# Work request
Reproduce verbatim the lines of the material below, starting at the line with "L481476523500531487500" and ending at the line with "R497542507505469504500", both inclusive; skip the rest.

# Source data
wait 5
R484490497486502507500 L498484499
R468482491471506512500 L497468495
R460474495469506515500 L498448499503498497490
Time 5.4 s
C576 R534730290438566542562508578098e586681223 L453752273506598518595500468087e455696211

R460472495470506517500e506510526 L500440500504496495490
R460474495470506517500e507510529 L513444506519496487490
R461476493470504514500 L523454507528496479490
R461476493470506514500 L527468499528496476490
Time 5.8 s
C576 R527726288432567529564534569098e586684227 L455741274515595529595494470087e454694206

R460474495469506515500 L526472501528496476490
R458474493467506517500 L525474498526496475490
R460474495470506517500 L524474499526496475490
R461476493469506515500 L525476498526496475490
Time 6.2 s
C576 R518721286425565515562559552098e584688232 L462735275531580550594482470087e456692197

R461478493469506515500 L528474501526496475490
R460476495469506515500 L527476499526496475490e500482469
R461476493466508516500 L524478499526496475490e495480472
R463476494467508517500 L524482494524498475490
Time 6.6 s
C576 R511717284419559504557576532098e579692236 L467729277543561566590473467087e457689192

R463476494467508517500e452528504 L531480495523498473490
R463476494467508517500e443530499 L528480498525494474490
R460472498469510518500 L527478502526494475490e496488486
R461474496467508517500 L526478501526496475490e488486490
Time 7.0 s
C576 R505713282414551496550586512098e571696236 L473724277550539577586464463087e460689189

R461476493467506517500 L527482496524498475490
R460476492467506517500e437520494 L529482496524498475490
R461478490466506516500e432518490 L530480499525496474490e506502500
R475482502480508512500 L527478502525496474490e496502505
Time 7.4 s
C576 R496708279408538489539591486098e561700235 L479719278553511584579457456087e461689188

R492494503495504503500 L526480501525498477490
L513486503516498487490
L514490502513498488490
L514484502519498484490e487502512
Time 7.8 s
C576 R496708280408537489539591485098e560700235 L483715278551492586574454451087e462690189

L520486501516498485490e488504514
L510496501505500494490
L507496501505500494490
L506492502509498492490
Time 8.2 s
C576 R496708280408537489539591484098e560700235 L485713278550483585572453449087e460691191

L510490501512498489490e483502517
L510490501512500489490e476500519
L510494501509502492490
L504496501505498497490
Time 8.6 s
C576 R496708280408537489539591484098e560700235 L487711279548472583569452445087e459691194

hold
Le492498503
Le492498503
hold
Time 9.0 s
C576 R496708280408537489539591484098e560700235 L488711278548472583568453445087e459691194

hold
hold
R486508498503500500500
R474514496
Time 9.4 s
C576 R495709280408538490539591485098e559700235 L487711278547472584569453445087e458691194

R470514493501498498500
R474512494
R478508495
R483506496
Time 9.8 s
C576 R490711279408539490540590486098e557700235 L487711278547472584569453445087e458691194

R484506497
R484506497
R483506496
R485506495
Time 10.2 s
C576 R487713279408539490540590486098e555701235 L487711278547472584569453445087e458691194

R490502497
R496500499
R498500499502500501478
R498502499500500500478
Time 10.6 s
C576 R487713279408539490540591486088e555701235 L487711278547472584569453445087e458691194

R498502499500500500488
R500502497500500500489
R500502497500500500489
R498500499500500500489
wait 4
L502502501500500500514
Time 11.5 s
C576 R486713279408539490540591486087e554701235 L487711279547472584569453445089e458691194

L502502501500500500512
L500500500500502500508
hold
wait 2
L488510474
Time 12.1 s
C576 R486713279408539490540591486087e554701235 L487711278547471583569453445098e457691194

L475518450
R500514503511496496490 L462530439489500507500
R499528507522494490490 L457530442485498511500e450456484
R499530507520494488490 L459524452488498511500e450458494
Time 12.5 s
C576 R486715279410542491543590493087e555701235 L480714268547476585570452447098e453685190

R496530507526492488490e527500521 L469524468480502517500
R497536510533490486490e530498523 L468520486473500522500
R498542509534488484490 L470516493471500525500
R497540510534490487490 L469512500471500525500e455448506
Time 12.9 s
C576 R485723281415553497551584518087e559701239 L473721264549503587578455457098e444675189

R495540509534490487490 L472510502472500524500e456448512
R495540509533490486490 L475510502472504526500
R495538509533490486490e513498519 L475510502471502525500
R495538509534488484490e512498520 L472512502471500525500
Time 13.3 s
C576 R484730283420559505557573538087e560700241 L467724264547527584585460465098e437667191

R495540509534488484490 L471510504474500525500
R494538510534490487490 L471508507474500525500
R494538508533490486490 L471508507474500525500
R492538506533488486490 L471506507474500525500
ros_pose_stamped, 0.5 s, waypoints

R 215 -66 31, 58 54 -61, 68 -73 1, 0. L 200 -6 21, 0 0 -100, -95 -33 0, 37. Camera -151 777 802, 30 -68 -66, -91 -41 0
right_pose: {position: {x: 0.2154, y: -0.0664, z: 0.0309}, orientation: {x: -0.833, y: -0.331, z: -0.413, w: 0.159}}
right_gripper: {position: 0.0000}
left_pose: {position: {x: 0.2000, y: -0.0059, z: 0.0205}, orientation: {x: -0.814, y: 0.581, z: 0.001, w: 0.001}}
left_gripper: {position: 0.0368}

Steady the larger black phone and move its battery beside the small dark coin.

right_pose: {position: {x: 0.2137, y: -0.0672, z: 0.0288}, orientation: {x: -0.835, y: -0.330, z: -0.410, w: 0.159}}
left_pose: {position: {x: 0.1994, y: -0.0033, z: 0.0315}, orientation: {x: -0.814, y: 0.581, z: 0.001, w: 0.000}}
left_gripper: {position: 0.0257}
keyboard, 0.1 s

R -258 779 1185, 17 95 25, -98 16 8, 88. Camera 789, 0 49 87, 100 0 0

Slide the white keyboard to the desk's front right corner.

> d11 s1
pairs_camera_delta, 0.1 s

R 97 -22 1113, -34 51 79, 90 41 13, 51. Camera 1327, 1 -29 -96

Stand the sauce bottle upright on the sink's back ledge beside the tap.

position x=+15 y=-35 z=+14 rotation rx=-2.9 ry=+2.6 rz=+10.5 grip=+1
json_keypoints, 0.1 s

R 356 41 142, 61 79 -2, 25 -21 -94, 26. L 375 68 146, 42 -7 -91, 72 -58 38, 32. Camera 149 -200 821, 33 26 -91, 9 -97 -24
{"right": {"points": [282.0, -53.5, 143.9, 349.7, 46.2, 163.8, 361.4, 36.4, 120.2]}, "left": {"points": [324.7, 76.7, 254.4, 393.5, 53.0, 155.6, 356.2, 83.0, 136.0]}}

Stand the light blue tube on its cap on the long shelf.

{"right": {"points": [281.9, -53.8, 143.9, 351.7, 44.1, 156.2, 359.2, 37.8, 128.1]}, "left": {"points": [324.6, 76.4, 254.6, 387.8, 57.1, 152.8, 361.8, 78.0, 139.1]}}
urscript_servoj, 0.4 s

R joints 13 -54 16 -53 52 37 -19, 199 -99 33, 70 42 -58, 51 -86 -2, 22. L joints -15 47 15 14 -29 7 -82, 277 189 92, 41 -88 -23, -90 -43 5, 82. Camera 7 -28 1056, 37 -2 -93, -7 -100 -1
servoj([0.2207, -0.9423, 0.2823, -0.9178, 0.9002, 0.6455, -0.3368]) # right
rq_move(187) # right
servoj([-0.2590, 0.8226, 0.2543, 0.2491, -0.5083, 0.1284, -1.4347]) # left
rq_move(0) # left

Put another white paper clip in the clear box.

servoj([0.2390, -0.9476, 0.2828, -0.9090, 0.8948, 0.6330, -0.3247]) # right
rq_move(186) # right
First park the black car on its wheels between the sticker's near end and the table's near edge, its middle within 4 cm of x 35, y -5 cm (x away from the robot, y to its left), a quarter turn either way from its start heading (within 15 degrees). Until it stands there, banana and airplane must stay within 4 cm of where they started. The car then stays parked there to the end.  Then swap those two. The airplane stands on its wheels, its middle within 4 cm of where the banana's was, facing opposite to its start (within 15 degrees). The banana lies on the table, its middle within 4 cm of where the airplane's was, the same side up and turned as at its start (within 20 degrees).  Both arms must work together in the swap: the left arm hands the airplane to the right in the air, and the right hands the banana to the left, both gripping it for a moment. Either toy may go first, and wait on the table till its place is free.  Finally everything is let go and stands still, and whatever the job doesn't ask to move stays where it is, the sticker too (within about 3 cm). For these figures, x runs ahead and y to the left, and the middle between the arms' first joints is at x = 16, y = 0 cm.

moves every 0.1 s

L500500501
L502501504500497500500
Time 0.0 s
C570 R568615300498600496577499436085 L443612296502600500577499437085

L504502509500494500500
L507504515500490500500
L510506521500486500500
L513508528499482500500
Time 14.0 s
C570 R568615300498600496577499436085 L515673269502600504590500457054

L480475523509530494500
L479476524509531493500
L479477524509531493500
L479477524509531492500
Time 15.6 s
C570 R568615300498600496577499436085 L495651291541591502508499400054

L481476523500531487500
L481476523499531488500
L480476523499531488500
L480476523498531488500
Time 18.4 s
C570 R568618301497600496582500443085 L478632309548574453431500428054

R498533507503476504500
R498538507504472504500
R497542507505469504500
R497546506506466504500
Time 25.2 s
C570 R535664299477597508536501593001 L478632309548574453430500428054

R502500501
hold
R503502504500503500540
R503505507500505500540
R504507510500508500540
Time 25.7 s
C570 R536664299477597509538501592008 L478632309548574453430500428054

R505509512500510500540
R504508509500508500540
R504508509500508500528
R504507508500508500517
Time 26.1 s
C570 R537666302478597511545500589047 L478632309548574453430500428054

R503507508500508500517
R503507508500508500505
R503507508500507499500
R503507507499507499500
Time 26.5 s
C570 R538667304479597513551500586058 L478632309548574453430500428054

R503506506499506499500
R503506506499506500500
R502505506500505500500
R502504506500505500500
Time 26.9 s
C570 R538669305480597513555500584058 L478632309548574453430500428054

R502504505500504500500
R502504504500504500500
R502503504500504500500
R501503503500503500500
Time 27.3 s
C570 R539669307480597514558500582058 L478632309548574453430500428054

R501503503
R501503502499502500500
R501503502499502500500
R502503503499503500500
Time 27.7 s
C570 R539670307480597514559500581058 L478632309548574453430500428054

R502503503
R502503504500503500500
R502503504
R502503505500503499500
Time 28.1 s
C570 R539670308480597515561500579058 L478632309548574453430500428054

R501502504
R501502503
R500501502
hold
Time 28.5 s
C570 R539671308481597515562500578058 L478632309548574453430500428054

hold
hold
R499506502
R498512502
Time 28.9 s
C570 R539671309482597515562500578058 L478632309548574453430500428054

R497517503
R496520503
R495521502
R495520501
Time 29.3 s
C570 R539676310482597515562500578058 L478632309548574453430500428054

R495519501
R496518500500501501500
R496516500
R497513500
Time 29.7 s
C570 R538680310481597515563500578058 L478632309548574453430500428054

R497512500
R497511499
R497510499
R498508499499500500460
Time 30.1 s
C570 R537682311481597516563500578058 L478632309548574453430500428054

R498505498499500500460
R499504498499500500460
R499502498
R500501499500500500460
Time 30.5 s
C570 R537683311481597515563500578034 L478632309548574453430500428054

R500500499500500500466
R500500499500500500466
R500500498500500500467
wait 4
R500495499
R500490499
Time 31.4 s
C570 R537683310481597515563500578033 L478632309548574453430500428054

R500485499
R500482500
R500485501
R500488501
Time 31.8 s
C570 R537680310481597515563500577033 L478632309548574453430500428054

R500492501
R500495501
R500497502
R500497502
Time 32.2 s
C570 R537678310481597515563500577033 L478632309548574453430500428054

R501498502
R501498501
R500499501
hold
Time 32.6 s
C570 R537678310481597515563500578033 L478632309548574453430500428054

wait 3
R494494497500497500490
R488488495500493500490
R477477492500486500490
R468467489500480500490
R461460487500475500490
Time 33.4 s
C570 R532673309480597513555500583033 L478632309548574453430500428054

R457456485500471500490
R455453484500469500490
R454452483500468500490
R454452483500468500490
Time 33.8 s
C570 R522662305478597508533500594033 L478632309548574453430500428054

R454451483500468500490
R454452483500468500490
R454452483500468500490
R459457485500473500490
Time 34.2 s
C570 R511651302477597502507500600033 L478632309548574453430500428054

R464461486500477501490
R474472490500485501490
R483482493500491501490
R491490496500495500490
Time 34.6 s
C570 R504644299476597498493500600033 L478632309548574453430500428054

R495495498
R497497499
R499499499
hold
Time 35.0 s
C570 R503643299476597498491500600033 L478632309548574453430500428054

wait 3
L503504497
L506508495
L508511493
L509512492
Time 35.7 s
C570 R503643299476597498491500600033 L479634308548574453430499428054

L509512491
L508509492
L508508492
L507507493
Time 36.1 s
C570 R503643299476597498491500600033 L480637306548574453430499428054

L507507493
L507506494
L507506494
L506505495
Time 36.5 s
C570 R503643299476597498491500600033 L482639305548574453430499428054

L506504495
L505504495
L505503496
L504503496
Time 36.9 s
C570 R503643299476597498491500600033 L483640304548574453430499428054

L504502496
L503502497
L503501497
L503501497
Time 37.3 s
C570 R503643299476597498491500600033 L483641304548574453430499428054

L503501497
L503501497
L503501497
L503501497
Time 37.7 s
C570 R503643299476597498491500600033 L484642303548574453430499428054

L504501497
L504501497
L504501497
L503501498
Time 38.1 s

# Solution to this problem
L481476523500531487500
L481476523499531488500
L480476523499531488500
L480476523498531488500
Time 18.4 s
C570 R568618301497600496582500443085 L478632309548574453431500428054

R498533507503476504500
R498538507504472504500
R497542507505469504500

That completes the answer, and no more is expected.